Что оставалось пока невыясненным, это ответ на другой вопрос: долго ли она еще сумеет выносить его присутствие? Надолго ли хватит у нее терпения заниматься благотворительностью, самоотречение ублажать этого чужого, постоянно улыбающегося человека? Он Еве чужой. Ничего в нем загадочного, ничего устрашающего, никаких неожиданностей, просто совсем-совсем чужой, потому что он ей не нужен. Все эти месяцы удушающей близости — блаженное слияние тел, — а это действительно были минуты блаженства, она могла без раздражения думать о них, о превосходной слаженности их движений, ведущих к единой цели — сердцем она так никогда и не приняла предложения, сделанного в заброшенном павильоне в апреле — предложения, на которое сама с готовностью ответила: «Да». Он сказал тогда: «Смогли бы мы соединить навек наши жизни? Вот прямо сейчас — взять и соединить?» Каждый раз, когда она ловила на себе его исполненный неистощимой благодарности взгляд, ей хотелось крикнуть: «Нет!» Это слово звучало в мозгу, как набат, как грохот телеги по мостовой, или поднималось в горле противным комом, который хотелось поскорее выплюнуть. Но до сих пор она неизменно проглатывала свой ответ, хранила молчание, только отводила глаза, обращая их на первый попавшийся предмет, а было их до отчаяния мало в этом доме, похожем на разграбленный корабль с неукомплектованным экипажем, так как Хэт после смерти мужа в ожидании, пока время залечит раны, убрала все, что могло напомнить ей о нем: упрятала картины, им купленные, и книги, им прочитанные; даже сыновья подпадали под общую чистку: яростно отскребая их в ванне или кроя им немудреную одежду, она всеми силами старалась вытравить из них черты отца.

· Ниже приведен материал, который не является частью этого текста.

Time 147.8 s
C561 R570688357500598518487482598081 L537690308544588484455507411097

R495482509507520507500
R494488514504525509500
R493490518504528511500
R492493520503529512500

Форрест поднял голову от работы и смотрел ей прямо в лицо.
«Нет!» — рвалось наружу, но она удержала крик, сомкнув тронутые улыбкой губы.
— Ответь, не задумываясь, — сказал он, — что бы тебе хотелось больше всего на свете — в пределах возможного?
Она теперь уже никогда не отвечала, не задумываясь; на каждый вопрос существовало несколько ответов, и все они были искренни и все противоречили друг другу. Первым импульсом было сказать: «Встать, одеться, исчезнуть отсюда», но тут же в голове мелькнул вопрос: «А куда?» Ответить на это она пока не могла.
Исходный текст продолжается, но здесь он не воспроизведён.